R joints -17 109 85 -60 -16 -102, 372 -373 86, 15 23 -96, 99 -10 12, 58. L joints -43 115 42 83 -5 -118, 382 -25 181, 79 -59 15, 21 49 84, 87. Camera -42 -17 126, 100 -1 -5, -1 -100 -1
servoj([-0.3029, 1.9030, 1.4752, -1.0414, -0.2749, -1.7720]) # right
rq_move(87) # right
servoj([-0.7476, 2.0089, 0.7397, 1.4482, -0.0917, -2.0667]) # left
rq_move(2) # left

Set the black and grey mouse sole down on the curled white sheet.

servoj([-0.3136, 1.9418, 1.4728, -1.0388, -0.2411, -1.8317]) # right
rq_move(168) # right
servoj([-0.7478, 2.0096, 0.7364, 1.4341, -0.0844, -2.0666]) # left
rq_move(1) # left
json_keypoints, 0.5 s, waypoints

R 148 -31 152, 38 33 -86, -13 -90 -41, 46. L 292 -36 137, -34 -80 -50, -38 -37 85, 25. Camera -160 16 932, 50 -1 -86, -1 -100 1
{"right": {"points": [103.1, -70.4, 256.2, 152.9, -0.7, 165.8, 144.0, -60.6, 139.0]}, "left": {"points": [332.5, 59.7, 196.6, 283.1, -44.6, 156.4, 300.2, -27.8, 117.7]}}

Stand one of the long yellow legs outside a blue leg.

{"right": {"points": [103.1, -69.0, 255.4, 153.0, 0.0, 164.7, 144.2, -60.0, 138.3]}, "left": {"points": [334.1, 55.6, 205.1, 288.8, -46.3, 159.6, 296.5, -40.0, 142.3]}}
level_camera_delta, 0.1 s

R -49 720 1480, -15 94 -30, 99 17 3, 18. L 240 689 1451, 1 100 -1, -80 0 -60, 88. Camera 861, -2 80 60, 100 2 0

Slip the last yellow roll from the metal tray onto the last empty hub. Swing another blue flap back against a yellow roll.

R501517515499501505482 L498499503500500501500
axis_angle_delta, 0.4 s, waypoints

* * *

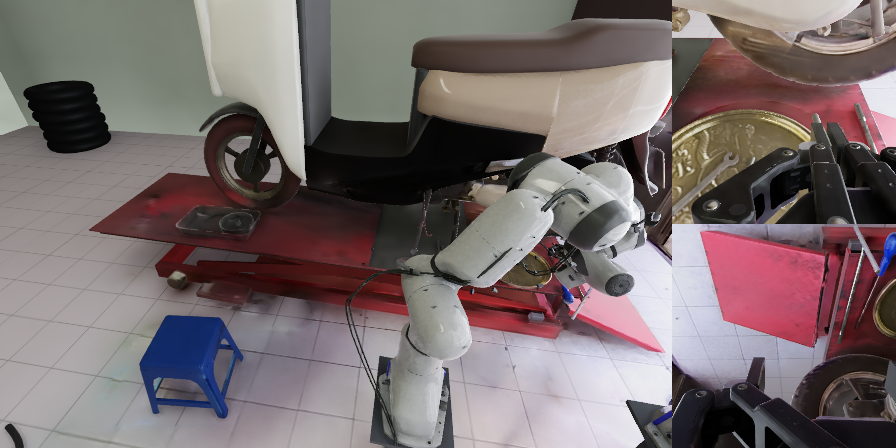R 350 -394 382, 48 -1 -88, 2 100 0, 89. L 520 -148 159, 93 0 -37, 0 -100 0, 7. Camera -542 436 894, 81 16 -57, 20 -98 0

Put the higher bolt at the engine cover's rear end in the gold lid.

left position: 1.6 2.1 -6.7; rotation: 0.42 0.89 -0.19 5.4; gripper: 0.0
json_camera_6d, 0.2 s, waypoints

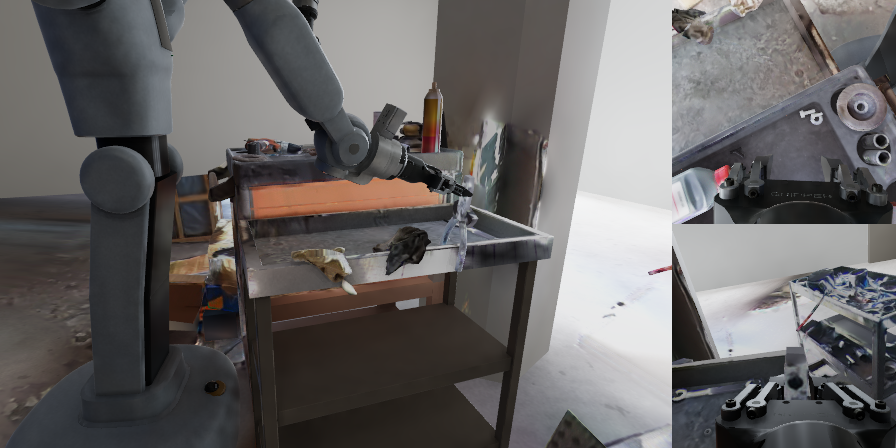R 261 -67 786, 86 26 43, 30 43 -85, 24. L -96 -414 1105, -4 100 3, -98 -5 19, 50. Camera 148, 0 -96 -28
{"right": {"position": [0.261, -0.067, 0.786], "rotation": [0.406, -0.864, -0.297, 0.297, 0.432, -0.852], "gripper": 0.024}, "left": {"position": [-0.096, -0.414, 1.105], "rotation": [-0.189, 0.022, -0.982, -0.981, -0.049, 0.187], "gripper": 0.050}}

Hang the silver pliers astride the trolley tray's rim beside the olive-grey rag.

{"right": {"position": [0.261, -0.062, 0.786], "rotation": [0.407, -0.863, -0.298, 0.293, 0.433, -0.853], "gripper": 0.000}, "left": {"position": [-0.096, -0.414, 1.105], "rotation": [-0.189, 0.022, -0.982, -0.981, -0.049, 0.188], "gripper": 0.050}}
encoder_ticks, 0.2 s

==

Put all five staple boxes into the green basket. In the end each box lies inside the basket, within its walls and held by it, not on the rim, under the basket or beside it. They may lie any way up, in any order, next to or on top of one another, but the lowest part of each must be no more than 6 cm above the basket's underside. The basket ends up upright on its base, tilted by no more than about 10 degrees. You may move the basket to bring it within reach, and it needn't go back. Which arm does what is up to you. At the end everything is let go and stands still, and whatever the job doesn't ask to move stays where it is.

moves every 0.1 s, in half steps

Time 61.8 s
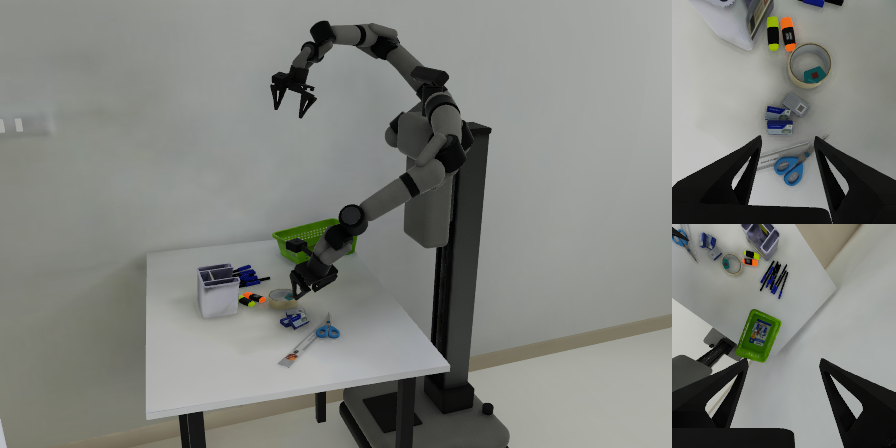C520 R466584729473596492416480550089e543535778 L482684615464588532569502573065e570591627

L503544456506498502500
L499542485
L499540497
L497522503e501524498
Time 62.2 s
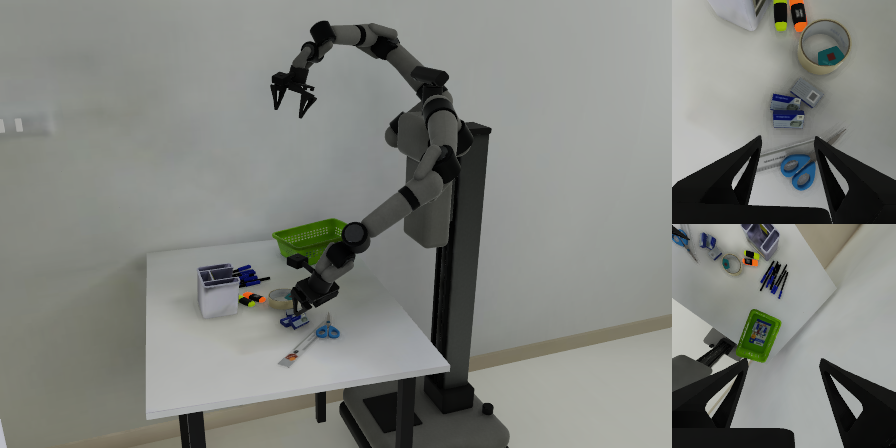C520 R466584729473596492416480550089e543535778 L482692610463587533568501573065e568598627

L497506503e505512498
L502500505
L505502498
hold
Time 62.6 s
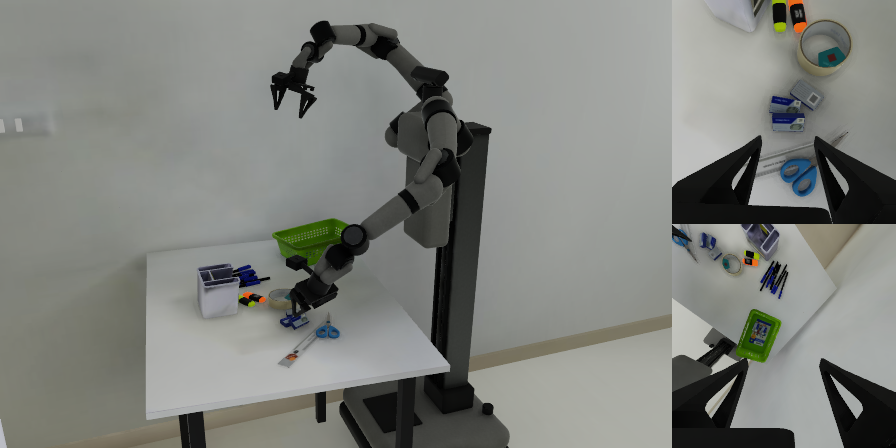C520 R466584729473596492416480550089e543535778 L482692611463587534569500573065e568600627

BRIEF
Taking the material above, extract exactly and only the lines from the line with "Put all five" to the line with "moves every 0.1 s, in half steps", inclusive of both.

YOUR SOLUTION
Put all five staple boxes into the green basket. In the end each box lies inside the basket, within its walls and held by it, not on the rim, under the basket or beside it. They may lie any way up, in any order, next to or on top of one another, but the lowest part of each must be no more than 6 cm above the basket's underside. The basket ends up upright on its base, tilted by no more than about 10 degrees. You may move the basket to bring it within reach, and it needn't go back. Which arm does what is up to you. At the end everything is let go and stands still, and whatever the job doesn't ask to move stays where it is.

moves every 0.1 s, in half steps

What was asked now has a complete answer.